Yes, that’s kind of what started my trouble. I had made the chair a vehicle which was pushable between rooms, and I had to write some access rules, but it would not let me converse with my NPC.

Anyway it does kind of seem like you want to have a vehicle and remove the access restrictions as well as the push from within rule. This lets that happen (without the accessibility modifications):

[code]Office is a room. “The hallway is to the west.” Hallway is west of Office. “The office is to the east.”

The office chair is a vehicle in the office. The office chair is pushable between rooms.

The can’t push from within rule does nothing when the noun is the office chair.[/code]

But it also produces two room descriptions when pushing the chair from within, for reasons I’m not sure of.

Thanks, Matt, I’ll try this.

Whoops, looks like I did the ‘quote’ function wrong…

Matt, your suggestion worked. Also, I did an ACTIONS check, and it showed that when you say ‘push swivel chair south’, it will first attempt (1)going south–it does a look automatically–then says [going south–succeeded]. Then it attempts a (2)looking, and looks again.
But when I move into rooms in the chair, as I would a vehicle, it only ‘looks’ once.
As for accessibility, I kept in my original access rules(allowing access to the desk and its items), but added one more–

if the noun is a person: allow access;

This seems to allow conversation, and it doesn’t seem to affect any of the usual rules disallowing other actions done to persons.

So the only thing is the twice looking–which only happens after I say “push swivel chair [direction]”, while in the chair(I tried it outside of the chair, and of course it worked normally). Maybe I can say something like–

Instead of looking while the current action is pushing it to action:

But this will disallow the first look as well as the second, won’t it?

I looked into it a bit more, and I discovered that the pushing it to action gets handled by some I6 stuff that I didn’t want to try to figure out, so I punted:

[code]Office is a room. “The hallway is to the west.” Hallway is west of Office. “The office is to the east.”

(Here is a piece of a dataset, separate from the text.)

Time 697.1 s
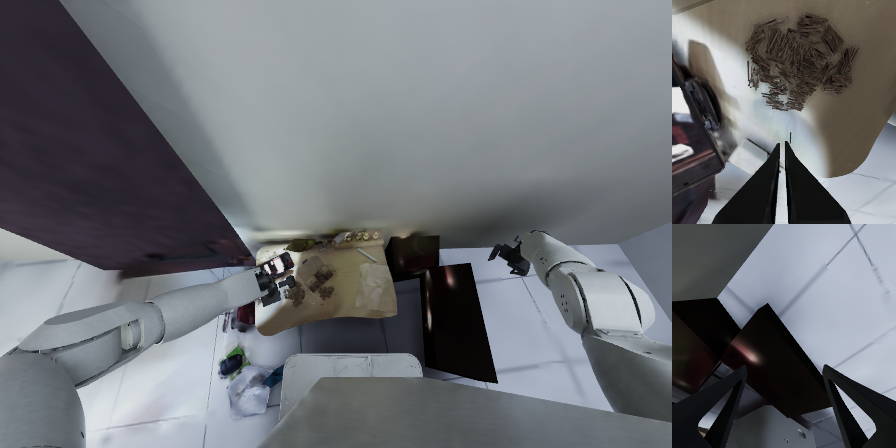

The office chair is a vehicle in the office. The office chair is pushable between rooms.

Instead of pushing the chair to a direction (called the way) when the player is in the chair:
say “You scoot along in the chair.”;
try going the way.[/code]

The Instead rule just captures the pushing the chair to action before it even hits the check stage (where the can’t push from within rule would apply) and turns it into a going action, which does what we want. Also this gives us a hook for a message about it. (Technically it also means that the action of pushing the chair to the west fails, which usually won’t make a difference, but should you find yourself in a situation where that matters you can add “rule succeeds” to the end of the rule and the action will be recorded as having succeeded.)

Thanks so much, Matt.

The double room description is down to the ConvertToGoingWithPush routine in Actions.i6t.

The routine (for actor pushing object to direction) is roughly:

  1. move object to actor (unless actor is in object);
  2. try actor going direction;
  3. move object to location of actor;
  4. (if going succeeded and player is inside object) try looking.

The problem is that if the player is both the actor and inside the object (and only in that case), both 2 and 4 cause a look. I guess that could be considered a bug, though its pretty esoteric (I don’t think I’ll report it). Redirecting the whole thing to the going action is an easy workaround anyway.